Features
Silent House Founder/CEO Baz Halpin On Turning Fantasy Into Reality
Silent House founder Baz Halpin didn’t always aspire to become one of the most in-demand production designers in the world.
He started out as a classical musician, working part-time setting up chairs and risers for orchestras at the National Concert Hall in his hometown of Dublin, Ireland. After being recruited to go out with Bandit Lites on a Jethro Tull tour in what he calls a “trial by fire,” he left home and never looked back.
Now he operates an all-in-one studio, production house and creative hub, and has designed lighting for shows by Queen + Paul Rodgers, Cher, P!nk, Tina Turner, Katy Perry, Taylor Swift and many more.
POLLSTAR: You describe Silent House as being three distinct businesses in one. Can you explain that?
Baz Halpin: The first division is Silent House Studios, which deals with everything creative – lighting, production and set design, choreography, creative direction, creative producing, video content and anything that goes into the creative side of putting a show together. Silent House Productions is a traditional broadcast production company. We produce mostly variety, but a lot of concert specials and some documentaries.

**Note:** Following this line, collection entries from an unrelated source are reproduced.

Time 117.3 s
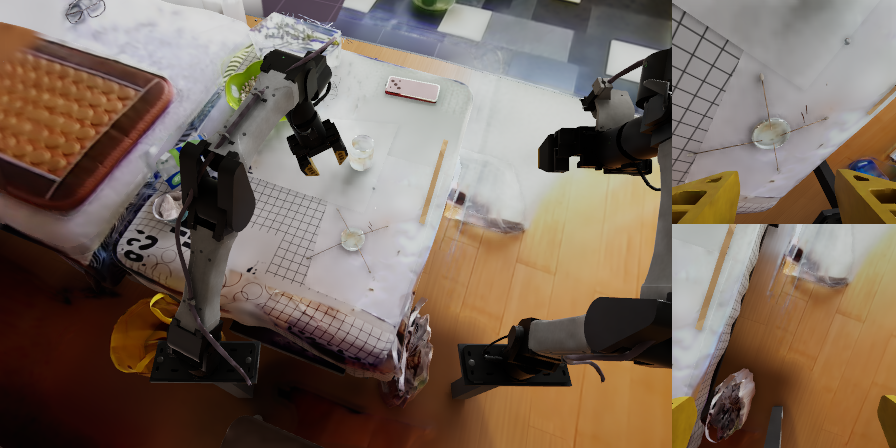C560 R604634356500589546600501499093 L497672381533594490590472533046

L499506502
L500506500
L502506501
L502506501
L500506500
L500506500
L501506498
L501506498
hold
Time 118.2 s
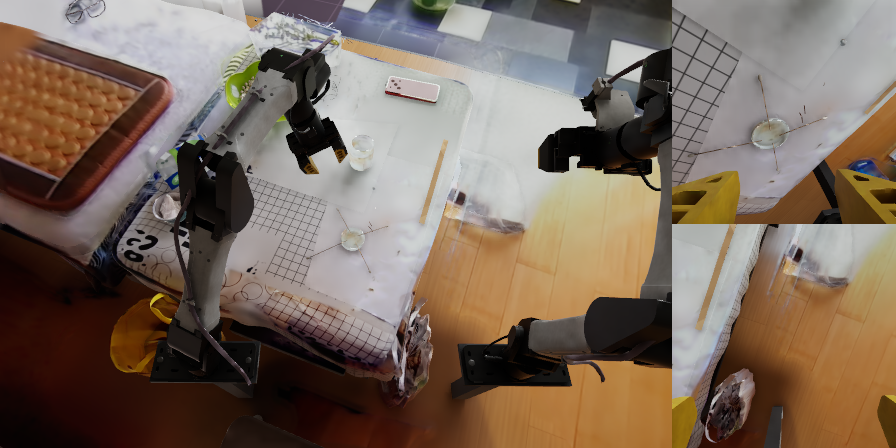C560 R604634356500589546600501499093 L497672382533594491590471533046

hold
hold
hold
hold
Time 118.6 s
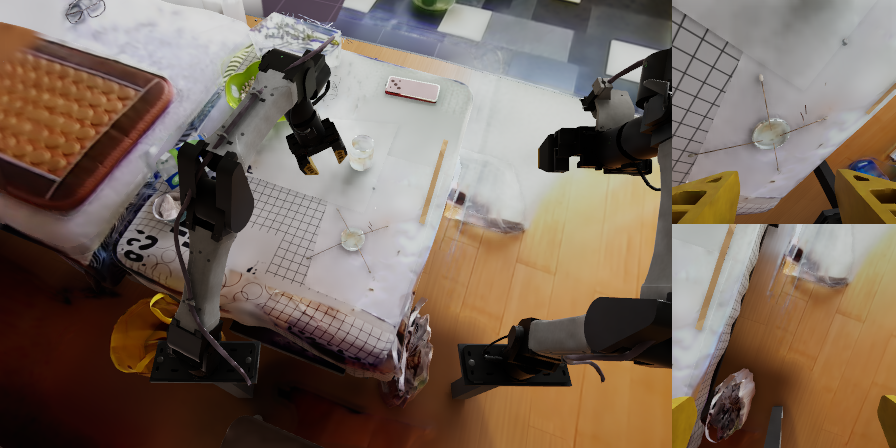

Silent House Events is everything from original shows, like “Awakening” or corporate events or immersive experiences.
Can you describe the initial creative process? Where do your ideas come from?
The initial concept always comes from some sort of inspiration, whether it’s seeing a piece of architecture or art or something in nature that you don’t expect. Or you can be working with an artist that has a very specific concept. Katy Perry, for example, has a very clear sort of art direction. That, in turn, then will influence the lighting and how anything is lit; it all has to be complementary.
How does the inspiration go from idea to execution?
It evolves from an idea to a paint sketch on a piece of glass or pencil sketch on paper, to a computer illustration, to a 3D rendering, to a CAD drawing and then through various stages of approval process with the client. But the idea can come from anywhere. There’s no defined method for how an idea comes about. We’re all creative people, and creative people suddenly have ideas in the middle of the night.
Putting first-time effects into a high-profile show like a Super Bowl halftime must be especially challenging.
The Super Bowl is fraught with restrictions. You have this incredibly finite amount of time to get it on the field and get it off the field. You have a finite amount of rehearsal time on the field. Most artists who do it only get one shot at it, and they want it to be the high point of their career. Katy Perry is incredibly ambitious, and we wanted these 12 minutes to have many different features, moments, vignettes.
We wanted a projection – a huge carpet on the [stadium] floor that has to be rolled out and projection mapped. There’s this giant lion sculpture, and there’s 400 dancers who transition onto a projection map field. There’s the infamous beach scene with Left Shark, and then a guest star with Lenny Kravitz and then Missy Elliott, and then Katy takes off and flies around the stadium. That was an incredibly ambitious 12 minutes, given the restriction of rehearsal time and how much we could physically put on the stage.
Anything can happen in a live environment. Have you had any close calls beyond your total control?
Katy’s Super Bowl show was incredibly tricky with lighting. We had this enormous projection carpet that covered most of the field. You can’t point lights at that if you’re projecting on it, but you’ve got to light the people on it. And then the first two quarters of the Super Bowl, which was in Phoenix that year, were played in record time.
We’re 20 minutes away from taking our places and the sun is still sitting high in the sky. The projection wouldn’t work if the sun was up. My heart sank to my stomach. But the last two minutes of the half took 20 minutes to play. The sun was still kind of up as Katy’s performance started but, right as she stepped onto the projection surface, the sun set, darkness fell and the projection worked. It was an abject miracle.
There’s countless times where we’ve sort of pushed the boundaries of what can be done or what should be done. Fortunately, they usually come off. I can’t think of any that didn’t. We’ve been very lucky.